Cambodian farmers killed by anti-tank mine

Six farmers have been killed by a landmine in Cambodia. Leftover mines and other unexploded ordnance killed 43 people in the Asian nation last year.

Six Cambodian farmers were killed when their truck hit an old anti-tank mine planted by Khmer Rouge guerrillas during the country's civil war, police say.

The men were driving through a flooded field in northern Preah Vihear province on Wednesday evening when the explosion occurred, provincial police chief Sy Kiri said.

A seventh man was seriously injured.

"The anti-tank mine was left over from the civil war and it was planted by the Khmer Rouge soldiers to defend their area from the government forces," Sy Kiri said, adding the area was a major battle field in the 1980s and has not yet been demined.

The farmers had been driving through the flooded area on the way to inspect their paddy fields, which have been left inundated by recent heavy rains.

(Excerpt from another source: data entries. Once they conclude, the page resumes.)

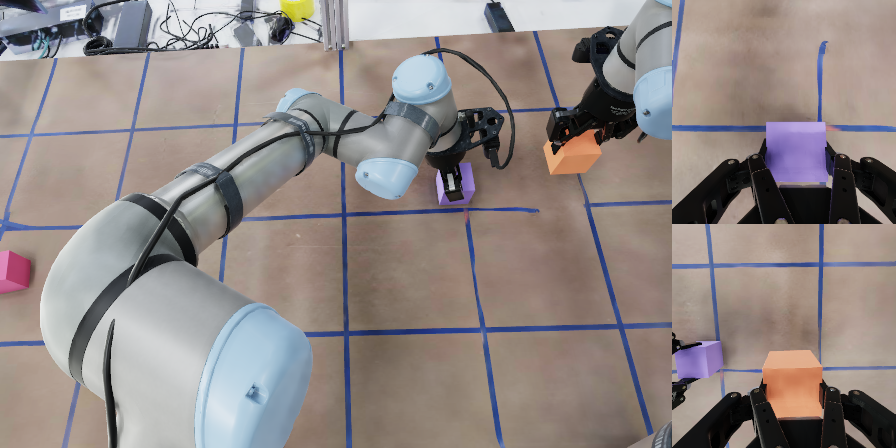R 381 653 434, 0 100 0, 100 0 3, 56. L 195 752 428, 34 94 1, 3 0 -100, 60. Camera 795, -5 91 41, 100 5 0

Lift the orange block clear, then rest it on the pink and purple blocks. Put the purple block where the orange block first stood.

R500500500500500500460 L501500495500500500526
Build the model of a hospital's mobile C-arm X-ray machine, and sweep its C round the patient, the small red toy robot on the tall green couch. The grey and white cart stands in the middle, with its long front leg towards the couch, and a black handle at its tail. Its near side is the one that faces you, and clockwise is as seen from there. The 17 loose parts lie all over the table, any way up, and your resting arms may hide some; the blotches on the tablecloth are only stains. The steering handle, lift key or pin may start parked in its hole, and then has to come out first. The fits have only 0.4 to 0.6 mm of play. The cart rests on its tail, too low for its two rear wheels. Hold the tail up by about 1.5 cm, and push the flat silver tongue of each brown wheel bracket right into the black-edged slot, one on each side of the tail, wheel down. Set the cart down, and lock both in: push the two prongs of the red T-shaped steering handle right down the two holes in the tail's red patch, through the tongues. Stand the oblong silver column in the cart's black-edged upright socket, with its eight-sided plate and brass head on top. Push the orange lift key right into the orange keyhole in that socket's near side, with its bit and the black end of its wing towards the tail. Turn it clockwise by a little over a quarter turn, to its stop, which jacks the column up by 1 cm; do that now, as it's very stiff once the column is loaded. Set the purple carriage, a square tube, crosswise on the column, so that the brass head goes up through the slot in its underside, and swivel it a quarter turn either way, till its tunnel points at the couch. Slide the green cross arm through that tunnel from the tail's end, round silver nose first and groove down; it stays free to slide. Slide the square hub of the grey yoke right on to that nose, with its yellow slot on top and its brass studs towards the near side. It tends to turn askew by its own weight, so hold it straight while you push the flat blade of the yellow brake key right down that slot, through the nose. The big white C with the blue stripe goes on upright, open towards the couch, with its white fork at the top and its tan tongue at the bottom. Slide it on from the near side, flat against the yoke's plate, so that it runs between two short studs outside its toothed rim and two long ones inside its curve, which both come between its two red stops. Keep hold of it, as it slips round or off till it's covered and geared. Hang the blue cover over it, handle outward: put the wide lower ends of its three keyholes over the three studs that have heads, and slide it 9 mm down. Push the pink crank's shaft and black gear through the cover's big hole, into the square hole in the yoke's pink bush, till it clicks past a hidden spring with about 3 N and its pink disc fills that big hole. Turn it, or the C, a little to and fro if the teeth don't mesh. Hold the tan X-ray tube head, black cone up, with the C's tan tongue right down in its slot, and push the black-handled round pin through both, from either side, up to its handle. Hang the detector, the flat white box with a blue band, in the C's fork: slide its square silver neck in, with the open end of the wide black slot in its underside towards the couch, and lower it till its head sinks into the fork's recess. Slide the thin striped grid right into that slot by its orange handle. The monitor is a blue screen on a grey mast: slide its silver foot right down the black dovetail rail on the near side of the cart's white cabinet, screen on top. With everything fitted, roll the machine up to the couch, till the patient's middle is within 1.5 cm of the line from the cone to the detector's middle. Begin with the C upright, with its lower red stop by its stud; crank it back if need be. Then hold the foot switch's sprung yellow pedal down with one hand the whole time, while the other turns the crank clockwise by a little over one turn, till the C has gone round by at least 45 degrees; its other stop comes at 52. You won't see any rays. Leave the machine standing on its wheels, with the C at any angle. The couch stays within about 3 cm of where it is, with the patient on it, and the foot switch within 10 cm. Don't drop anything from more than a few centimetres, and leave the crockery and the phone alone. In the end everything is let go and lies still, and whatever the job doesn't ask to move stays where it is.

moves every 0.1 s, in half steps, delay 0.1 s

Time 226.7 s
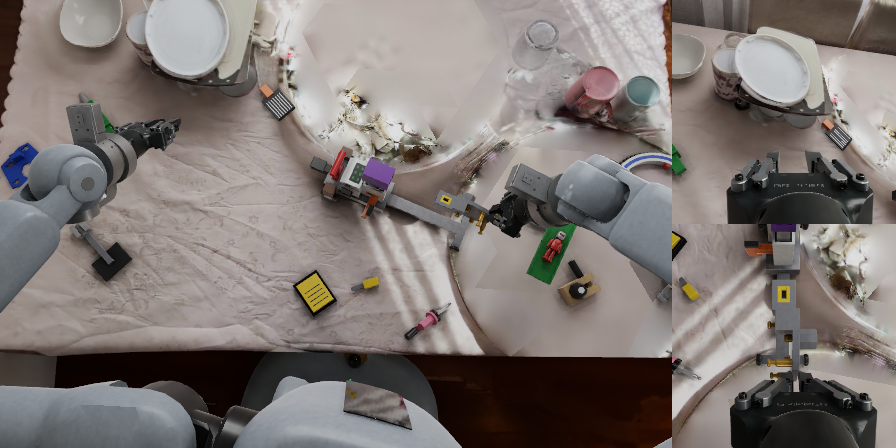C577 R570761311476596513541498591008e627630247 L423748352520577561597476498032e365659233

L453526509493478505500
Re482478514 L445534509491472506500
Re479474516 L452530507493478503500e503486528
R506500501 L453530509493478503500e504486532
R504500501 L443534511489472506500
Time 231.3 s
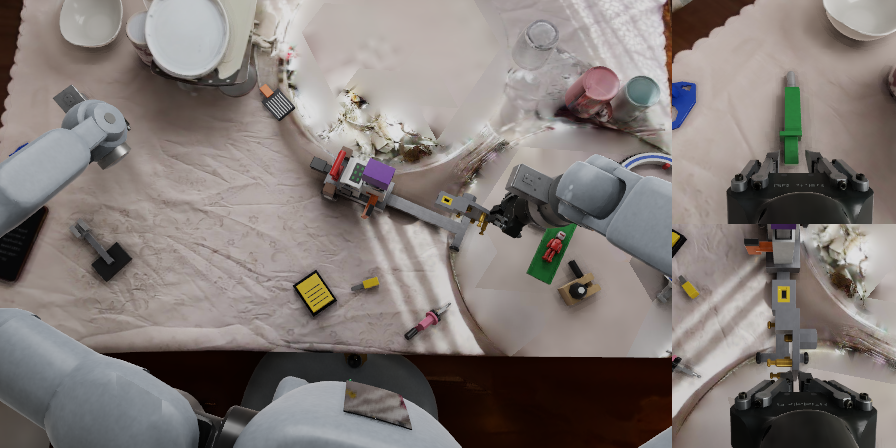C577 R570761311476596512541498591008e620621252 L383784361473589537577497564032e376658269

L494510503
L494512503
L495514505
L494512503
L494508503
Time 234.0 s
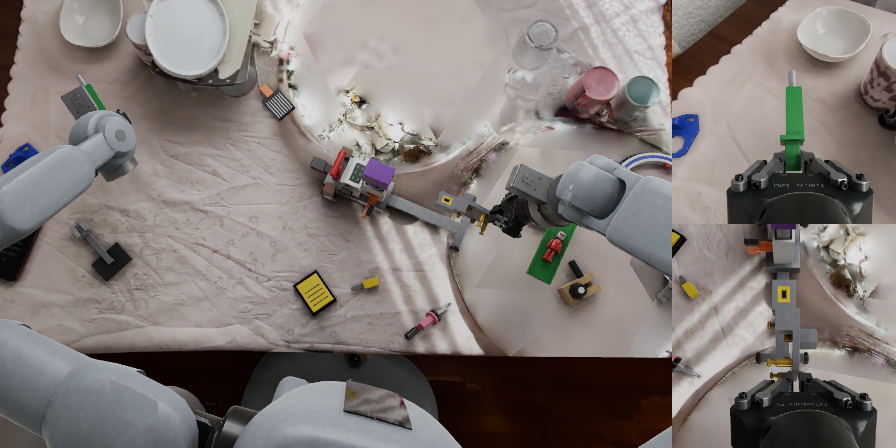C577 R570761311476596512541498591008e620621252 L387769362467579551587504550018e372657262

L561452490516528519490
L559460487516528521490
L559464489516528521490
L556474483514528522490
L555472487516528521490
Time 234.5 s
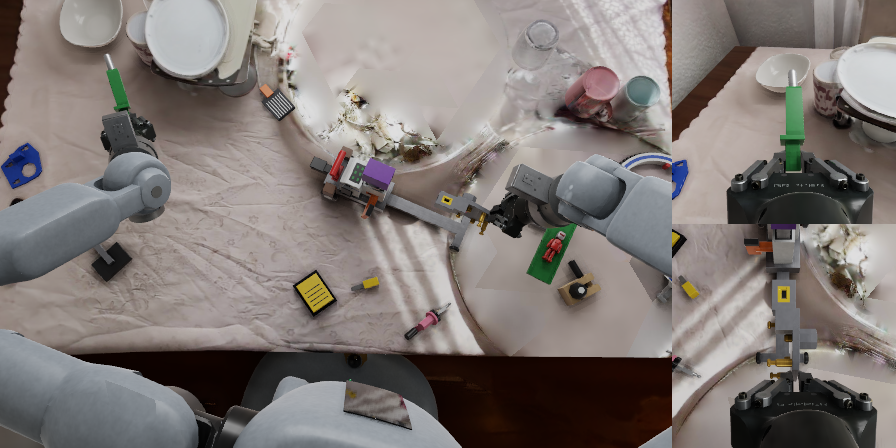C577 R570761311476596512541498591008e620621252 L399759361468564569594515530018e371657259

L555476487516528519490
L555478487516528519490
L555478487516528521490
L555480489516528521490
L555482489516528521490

Nearly three decades of civil war gripped Cambodia from the 1960s onwards, leaving the poverty-stricken country as one of the world's most heavily mined places.

The brutal hardline communist Khmer Rouge regime was responsible for the deaths of up to two million people from starvation, disease, overwork or execution during the "Killing Fields" era in the late 1970s.

After they were ousted from power by the Vietnamese in 1979, they continued to wage a savage guerrilla war until the 1990s, with remote parts of Preah Vihear acting as their last holdout.

In 2012 leftover landmines and other unexploded ordnance killed 43 people and caused 142 injuries, according to official statistics.

Late last month, two Cambodian children and a man were killed when their buffalo cart hit an anti-tank mine left over from the country's civil war in northwestern Oddar Meanchey province.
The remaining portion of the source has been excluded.